1. Whether the Trial Court abused its discretion in construing [the] Consent Order and permit language in favor of the Appellee, and against the Appellant, thereby improperly imposing liability.
2. Whether the Trial Court erred in concluding that the Appellant violated the Consent Order and the permit.
3. Whether the Trial Court abused its discretion in awarding $1,000.00 per violation despite clear and uncontroverted mitigating factors in favor of Appellant.

Finding no error on the part of the trial court, we shall affirm. As they are intertwined, we shall answer appellant’s first two questions together. We relate first the applicable statutory scheme and relevant facts.

Background

The Clean Water Act, 33 U.S.C. §§ 1251 et seq., generally prohibits the discharge of pollutants into the waters of the United States from point sources unless a permit has been obtained from the U.S. Environmental Protection Agency (EPA). Under a procedure established by Congress in § 402 of the Clean Water Act, 33 U.S.C. § 1342, EPA may delegate its authority to grant National Pollution Discharge Elimination System (NPDES) permits to a state with respect to point sources located within that state. A violation of an NPDES permit, whether issued by EPA or state authorities, is a violation of the Clean Water Act, thereby exposing the permit holder to liability. See Environmental Protection Agency v. California, 426 U.S. 200, 205, 96 S.Ct. 2022, 2025, 48 L.Ed.2d 578 (1976).

The State of Maryland is authorized by the EPA to administer the NPDES program for point sources located in this State. This authority is vested with MDE, appellee. Under both the Clean Water Act and the Environment Article of the *238 Maryland Code, MDE is empowered to attach certain terms and conditions to permits. See 33 U.S.C. § 1342; Md.Code (1982, 1996 RepLVoL), §§ 9-324, 9-326 of the Environment Article (EN). These terms and conditions may include installing monitoring equipment, sampling discharges, recording test results, and reporting to MDE on a regular basis, as well as any other “conditions [MDE] considers necessary to prevent” unpermitted discharges. EN § 9-326(a); see also 33 U.S.C. § 1318. Furthermore, the issuance of a permit is contingent upon the permittee granting MDE “a right of entry on the permit site at any reasonable time to inspect and investigate for violation or potential violation of any condition of the permit.” EN § 9-326(b); see also 33 U.S.C. § 1318(a).

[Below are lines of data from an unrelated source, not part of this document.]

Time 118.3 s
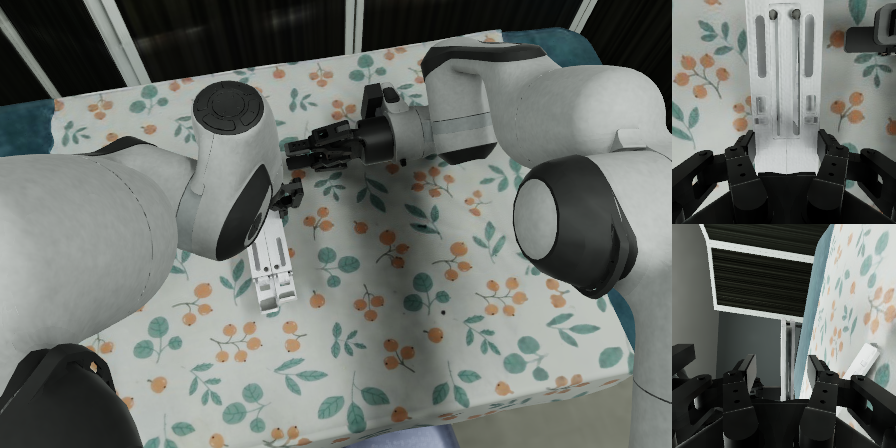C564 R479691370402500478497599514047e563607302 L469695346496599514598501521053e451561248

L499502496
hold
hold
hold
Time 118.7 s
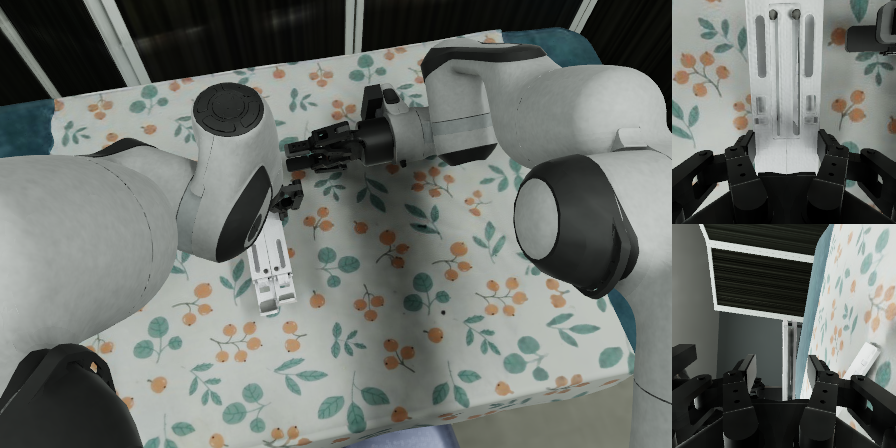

Once a final determination on a permit application has been made, the permittee has fifteen days within which to file a challenge to any term or condition contained in the permit. Code of Maryland Regulations (COMAR) 26.08.04.01-3(C)(2); accord Chesapeake Bay Found. v. Bethlehem Steel Corp., 608 F.Supp. 440, 443 (D.Md.1985) (“Under Maryland law, a permit holder may challenge a permit’s terns and conditions only during the 15[-]day period” after publication of the notice of final determination.); see also Adams v. United States Envtl. Protection Agency, 38 F.3d 43, 51 (1st Cir.1994) (stating that public participation in permitting processing is to alert agency to potential problems with permits and ensure that agency has opportunity to address those problems before permit becomes final). After that time, “[t]he obligations and limitations of NPDES permits are binding ... and may not be reexamined in an enforcement proceeding.” Chesapeake Bay Found., 608 F.Supp. at 443. Moreover, compliance with the permit becomes a matter of strict liability. Sierra Club v. Simkins Indus., Inc., 617 F.Supp. 1120, 1128 (D.Md.1985), aff'd, 847 F.2d 1109 (4th Cir.1988), and cert. denied, 491 U.S. 904, 109 S.Ct. 3185, 105 L.Ed.2d 694 (1989); Student Pub. Interest Research Group v. Tenneco Polymers, Inc., 602 F.Supp. 1394, 1400 (D.N.J.1985) (“Enforcement of NPDES permits is based on strict liability.”); see also Chesapeake Bay Found., 608 F.Supp. at 451-53.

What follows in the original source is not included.